А тем временем полетели желтые листья, и соседский клен напротив нашего окна в одну ночь сбросил одежды. Сбросил на то самое место, где стоял возле калитки первый хозяин соседского дома Дмитрий Иванович Павлов. Лидия говорила, что он — сын земского врача, и надо быть ею, чтобы так понимать слово «земский». Безоговорочным признанием высшего качества звучал ее голос. Дмитрий Иванович стоял возле калитки в белой сорочке, расстегнутой наверху, и казался родней июньского вечера, который вбирал его в свое постепенное угасание. Лишь цвет сорочки не поддавался закату. Когда мы подошли, Дмитрий Иванович спросил: «Вам чем-нибудь помочь, Лидия Владимировна?» Спросил так, словно тепло сумерек перешло в его голос.

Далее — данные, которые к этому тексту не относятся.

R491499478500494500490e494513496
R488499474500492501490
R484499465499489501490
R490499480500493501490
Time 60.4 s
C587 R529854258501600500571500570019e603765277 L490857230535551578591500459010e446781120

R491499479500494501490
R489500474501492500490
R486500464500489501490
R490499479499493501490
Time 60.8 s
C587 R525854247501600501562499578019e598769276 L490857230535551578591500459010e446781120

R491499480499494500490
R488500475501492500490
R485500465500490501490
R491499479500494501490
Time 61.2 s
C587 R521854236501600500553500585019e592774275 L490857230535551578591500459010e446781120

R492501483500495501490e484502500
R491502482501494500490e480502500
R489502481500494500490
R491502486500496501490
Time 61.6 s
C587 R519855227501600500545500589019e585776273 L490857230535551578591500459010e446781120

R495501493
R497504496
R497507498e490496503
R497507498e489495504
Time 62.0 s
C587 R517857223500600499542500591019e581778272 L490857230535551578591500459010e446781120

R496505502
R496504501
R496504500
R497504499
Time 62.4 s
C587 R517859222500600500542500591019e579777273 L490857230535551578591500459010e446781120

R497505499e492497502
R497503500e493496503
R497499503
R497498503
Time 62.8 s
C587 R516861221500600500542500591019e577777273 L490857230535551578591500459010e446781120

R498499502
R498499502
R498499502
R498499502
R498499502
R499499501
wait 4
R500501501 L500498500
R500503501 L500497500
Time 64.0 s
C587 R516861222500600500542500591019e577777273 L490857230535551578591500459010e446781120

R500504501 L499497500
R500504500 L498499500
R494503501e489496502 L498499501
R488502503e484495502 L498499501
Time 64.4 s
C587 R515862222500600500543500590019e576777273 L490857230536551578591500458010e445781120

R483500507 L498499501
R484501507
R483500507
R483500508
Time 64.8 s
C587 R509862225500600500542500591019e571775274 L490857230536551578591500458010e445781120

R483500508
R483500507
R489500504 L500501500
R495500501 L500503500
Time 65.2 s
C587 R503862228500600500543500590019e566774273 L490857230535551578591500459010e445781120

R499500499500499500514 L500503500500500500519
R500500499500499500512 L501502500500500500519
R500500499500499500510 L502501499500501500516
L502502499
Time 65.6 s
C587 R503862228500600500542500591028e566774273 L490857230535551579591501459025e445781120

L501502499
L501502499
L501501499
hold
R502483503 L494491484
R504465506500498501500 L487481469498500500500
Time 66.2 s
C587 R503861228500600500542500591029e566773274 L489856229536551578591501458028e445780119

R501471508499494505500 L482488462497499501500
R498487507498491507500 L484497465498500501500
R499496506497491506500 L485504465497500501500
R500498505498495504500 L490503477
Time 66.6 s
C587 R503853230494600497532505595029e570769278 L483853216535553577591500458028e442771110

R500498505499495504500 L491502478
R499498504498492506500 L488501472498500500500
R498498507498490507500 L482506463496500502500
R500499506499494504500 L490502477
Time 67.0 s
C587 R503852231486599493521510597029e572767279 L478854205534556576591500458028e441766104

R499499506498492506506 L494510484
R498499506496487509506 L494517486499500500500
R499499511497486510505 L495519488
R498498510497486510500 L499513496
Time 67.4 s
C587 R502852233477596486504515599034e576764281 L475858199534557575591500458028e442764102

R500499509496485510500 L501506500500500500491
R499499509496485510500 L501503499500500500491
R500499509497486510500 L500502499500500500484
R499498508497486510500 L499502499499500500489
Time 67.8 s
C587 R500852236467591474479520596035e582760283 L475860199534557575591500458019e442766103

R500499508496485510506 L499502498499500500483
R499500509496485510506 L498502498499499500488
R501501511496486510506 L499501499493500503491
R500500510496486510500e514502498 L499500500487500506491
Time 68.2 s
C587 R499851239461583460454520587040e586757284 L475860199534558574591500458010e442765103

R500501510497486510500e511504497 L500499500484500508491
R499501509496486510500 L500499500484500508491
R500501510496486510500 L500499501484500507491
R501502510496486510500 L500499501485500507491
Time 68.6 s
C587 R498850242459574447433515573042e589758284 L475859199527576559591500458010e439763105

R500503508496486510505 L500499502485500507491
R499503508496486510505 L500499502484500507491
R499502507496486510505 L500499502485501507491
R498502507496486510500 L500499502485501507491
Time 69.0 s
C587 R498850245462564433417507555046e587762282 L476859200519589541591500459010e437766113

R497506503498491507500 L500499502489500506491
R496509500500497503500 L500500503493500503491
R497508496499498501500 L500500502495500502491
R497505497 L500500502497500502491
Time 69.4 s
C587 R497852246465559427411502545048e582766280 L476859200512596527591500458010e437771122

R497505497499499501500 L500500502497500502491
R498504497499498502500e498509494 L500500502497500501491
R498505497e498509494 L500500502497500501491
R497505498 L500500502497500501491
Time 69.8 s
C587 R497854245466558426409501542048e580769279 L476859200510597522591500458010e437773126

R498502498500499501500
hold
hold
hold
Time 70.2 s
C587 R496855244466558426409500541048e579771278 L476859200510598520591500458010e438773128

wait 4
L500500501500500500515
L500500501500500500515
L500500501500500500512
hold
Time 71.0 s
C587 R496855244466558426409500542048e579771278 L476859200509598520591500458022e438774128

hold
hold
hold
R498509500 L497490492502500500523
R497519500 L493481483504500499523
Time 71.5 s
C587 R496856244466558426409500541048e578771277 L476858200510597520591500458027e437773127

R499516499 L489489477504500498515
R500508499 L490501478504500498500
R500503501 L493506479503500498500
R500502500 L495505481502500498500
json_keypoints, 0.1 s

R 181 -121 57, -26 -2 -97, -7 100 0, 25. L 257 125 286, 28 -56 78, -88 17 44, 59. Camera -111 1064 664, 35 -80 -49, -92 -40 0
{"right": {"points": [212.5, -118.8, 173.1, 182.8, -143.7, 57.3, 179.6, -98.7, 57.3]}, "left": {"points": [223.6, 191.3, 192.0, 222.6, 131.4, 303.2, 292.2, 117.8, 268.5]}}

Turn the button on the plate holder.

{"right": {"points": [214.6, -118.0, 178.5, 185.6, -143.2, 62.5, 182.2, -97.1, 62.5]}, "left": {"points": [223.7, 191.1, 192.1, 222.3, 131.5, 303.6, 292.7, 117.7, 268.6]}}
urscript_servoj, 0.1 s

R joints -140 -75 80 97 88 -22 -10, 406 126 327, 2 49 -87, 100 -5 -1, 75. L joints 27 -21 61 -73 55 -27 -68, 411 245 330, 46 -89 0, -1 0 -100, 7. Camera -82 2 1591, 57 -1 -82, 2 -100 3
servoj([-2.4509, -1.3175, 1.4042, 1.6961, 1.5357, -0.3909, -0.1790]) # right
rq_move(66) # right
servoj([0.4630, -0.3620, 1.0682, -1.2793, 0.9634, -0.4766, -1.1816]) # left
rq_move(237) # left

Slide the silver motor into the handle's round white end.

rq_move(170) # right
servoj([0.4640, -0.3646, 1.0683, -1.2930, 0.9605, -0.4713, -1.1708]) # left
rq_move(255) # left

Клен, конечно, не помнил его, как не помнила дорога в щебенке и многое, что явилось позднее, зато тень Дмитрия Ивановича придерживалась этих мест, как будто понимая, что здесь обитает его душа. Ей, душе, теперь вряд ли понравилось бы, что желание помощи, которым она жила, остыло в людях, хищническая круговерть замутила глаза и обратила соседское бытование в торжество сребролюбия. Казалось, вопреки физиологии, люди стали смотреть не для того, чтобы видеть, а чтобы не видеть, как женщина рядом, одна занимаясь садом, в заботах по горло, вынуждена терпеть дичайшее себялюбие, не признающее ни правил соседства, ни нормальных человеческих отношений: то расчищать канавы, нарушенные чужими машинами, то отводить чужую воду, бьющую в сад, то что-то еще, ненужное и пустое.